My review of Anja Lechner & François Couturier's Moderato cantabile, today at All About Jazz.
ECM Records has long divided its discography in two: the regular series, representing music of a more improvisational bent; and its New Series, featuring largely classical music ranging from the contemporary to the archaic, but more truly defined in its through- composed nature. Still, the line between the two has, however, often been a porous one, where artists perhaps most associated with one side of the fence are able to make the occasional excursion to the other side.

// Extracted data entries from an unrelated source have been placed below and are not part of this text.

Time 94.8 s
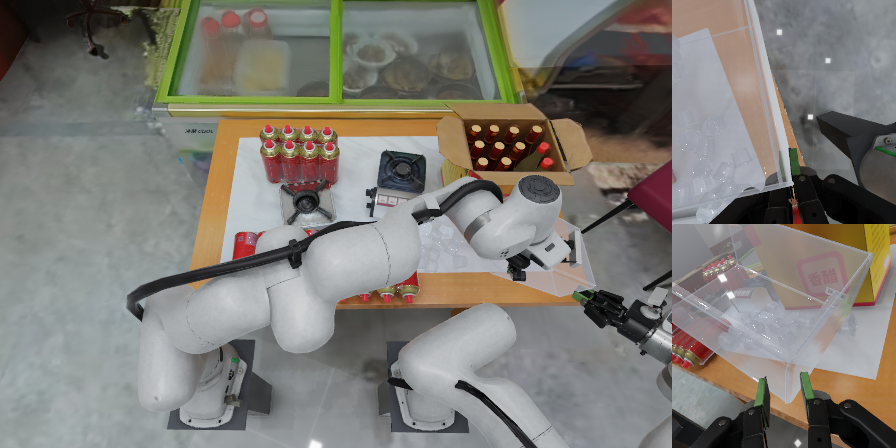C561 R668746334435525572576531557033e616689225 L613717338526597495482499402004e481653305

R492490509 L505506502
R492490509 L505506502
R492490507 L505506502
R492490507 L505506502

Perhaps the artist most representative of this ability to work in both structured and extemporaneous contexts is cellist Anja Lechner. Even her earliest appearance with Rosamunde Quartett—on Dino Saluzzi's Kultrum (ECM New Series, 1998)—represented the beginning of a relationship with the renowned Argentinean bandoneonist that would lead to programs where the line between form and freedom was even less distinct, such as the superb duo recording Ojos Negros (ECM, 2007), in which overt improvisation was replaced by the more interpretive nature of phrasal nuance, harmony, dynamics and rhythmic inflection.

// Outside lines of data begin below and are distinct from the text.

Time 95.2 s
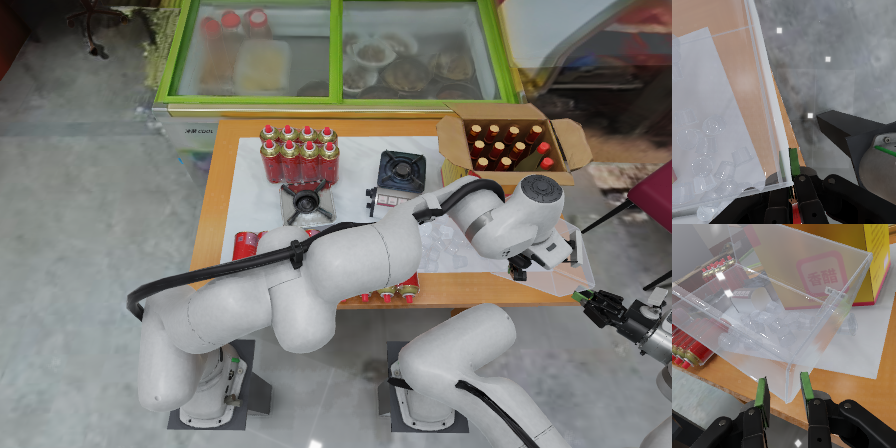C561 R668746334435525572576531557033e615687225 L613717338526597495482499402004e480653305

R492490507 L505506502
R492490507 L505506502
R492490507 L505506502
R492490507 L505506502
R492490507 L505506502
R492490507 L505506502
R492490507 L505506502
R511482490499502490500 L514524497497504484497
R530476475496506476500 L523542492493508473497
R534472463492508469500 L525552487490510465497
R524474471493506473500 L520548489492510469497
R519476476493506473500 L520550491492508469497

Since then, Lechner has regular walked both sides of the fence—or, perhaps more accurately, dismantled the fence entirely, going wherever her muse takes her without worrying about such irrelevant concerns as "is it jazz?" or "is it classical?" The cellist has, based on her discography, a clear fondness for collaborations with pianists, as recordings like Ketil Bjornstad's La Notte (ECM, 2013), Misha Alperin's Her First Dance (ECM, 2008) or Lechner's trio recording with Vassilis Tsabropoulos and percussionist U.T. Gandhi, Melos (2008), amply demonstrate. Even more longstanding is her relationship with Francois Couturier, collaborating with the French pianist in his acclaimed Tarkovsky Quartet last heard on Tarkovsky Quartet (ECM, 2011), the third in a triptych tribute to the great filmmaker that began with Nostalghia—Song for Tarkovsky (ECM, 2006).